I’m in bed in the early morning in Delhi, with gathering traffic sounds outside and a brace of pigeons fluttering at the white building and grand leafy tree across the way, seen through palm leaves on the porch.
I did get to spend Shavuot eve with my friends the physician and artist. They still seem rather English although in Israel forty years, but they have Israeli children, and grandchildren who struggle with English. They are four generations now, since Elliot’s ninetyish mom, hale, graceful and charming, was there to enliven the dinner conversation. I asked her if she and her late husband had found it hard when they made aliya twenty years ago; no, her son had smoothed the way for them.
I have other English-Israeli friends who are devoted to fighting for Arab equality within Israel and against the appropriation of Palestinian land by the separation wall. (It has hugely reduced terrorism but has been built within Palestine, sometimes substantially, another blow to peace.)
But the English are a close-knit group, distinct from the Americans.
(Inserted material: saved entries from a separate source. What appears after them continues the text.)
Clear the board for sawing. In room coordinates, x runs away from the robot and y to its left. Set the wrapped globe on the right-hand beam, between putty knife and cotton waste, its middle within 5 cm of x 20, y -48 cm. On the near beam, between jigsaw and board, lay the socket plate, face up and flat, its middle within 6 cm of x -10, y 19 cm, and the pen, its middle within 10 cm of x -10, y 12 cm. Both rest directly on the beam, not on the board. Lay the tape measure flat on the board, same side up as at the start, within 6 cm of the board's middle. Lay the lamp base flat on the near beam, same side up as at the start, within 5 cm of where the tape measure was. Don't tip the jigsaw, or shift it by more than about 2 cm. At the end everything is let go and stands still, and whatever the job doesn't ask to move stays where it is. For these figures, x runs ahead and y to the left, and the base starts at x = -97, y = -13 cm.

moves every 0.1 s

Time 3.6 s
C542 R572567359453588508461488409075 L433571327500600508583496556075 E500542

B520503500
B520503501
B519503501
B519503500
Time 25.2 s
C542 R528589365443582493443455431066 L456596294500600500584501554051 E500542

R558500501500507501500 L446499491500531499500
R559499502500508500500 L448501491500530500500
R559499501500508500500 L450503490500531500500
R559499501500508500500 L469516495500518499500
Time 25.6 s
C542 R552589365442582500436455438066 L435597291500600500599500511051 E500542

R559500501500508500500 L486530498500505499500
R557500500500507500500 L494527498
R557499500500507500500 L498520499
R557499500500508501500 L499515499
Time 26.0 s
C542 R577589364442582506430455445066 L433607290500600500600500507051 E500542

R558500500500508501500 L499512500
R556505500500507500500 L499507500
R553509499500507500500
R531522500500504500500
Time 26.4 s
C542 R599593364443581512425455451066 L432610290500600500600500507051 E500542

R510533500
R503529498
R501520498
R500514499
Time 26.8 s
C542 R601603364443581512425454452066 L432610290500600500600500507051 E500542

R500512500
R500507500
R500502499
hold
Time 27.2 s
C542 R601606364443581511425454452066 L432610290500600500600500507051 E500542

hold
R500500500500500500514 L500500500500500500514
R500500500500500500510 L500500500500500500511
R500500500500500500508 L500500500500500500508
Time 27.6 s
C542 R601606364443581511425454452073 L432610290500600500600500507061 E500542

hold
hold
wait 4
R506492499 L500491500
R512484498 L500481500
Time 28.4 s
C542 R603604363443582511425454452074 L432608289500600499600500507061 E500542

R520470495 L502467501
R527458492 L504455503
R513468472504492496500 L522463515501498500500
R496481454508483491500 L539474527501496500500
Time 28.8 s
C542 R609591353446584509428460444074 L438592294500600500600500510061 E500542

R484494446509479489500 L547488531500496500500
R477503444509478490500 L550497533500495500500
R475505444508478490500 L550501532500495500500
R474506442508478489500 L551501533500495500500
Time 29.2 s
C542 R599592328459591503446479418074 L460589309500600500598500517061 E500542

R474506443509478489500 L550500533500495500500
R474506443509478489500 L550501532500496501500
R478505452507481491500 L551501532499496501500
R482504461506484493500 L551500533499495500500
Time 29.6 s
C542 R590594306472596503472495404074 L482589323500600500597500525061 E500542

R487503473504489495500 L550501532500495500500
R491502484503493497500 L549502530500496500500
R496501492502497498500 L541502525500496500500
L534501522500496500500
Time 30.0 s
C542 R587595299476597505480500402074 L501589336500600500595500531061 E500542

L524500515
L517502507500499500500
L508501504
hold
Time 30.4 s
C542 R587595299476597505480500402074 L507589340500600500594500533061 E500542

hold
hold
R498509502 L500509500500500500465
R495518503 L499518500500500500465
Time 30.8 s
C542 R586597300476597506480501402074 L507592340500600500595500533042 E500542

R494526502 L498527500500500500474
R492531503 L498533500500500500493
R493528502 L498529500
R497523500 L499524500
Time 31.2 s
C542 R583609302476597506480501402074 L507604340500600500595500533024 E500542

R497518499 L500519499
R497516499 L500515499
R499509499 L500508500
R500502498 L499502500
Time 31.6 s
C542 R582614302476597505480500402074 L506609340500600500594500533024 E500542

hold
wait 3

Another guest was a talkative semi-retired businessman who escapes the Jerusalem winters for Southeast Asia, where he consults with startups trying to emulate Israel’s. Part of the dinner chat was comparing huge Chabad seders in Thailand and Nepal, where my friend the physician has often worked.
I walked back with the businessman, passing many couples and families on this spring late-evening, strolling after services at the many synagogues, looking for lectures. Shavuot is z’man matan Toratenu, “the time of the giving of our Torah,” and some would stay up studying until morning prayers in the dawn light. At one point my companion led me past the Prime Minister’s house, a blockish grey structure with Israeli flags aloft. We walked through a gate past a security guard and very close to the house, exiting past another guard. It didn’t seem secure, but what do I know?
Two nights earlier I’d slept in one of my favorite places, the ranch resort Vered ha’Galil (Rose of the Galilee). I was too tired for a horseback ride, and after watching the sun set over the Kineret and the lights flicker on in Tiberias I drove a few kilometers north to Rosh Pina. I was looking for a reputedly hip restaurant and saw a plump middle-aged woman in modest dress hitchhiking (two fingers out and down) on the main road climbing to Tsfat.
I was hungry, so when I saw the little handwritten sign for the restaurant, I parked and walked past the woman. But the restaurant was closed, and when I passed her again I found she spoke English. Could I take her somewhere?
She was grateful, apologizing a lot for taking me out of my way, very soft-spoken, with a thick Israeli accent. She was late for Torah study and called to say she was on her way. Were they studying the week’s Torah portion? They had finished that and were preparing for Shavuot. What did the men think? “I’m divorced,” she said, “but the other women are married. Their husbands like it very much.” She groped for the words in English. “They like it because it…it makes you a better person.”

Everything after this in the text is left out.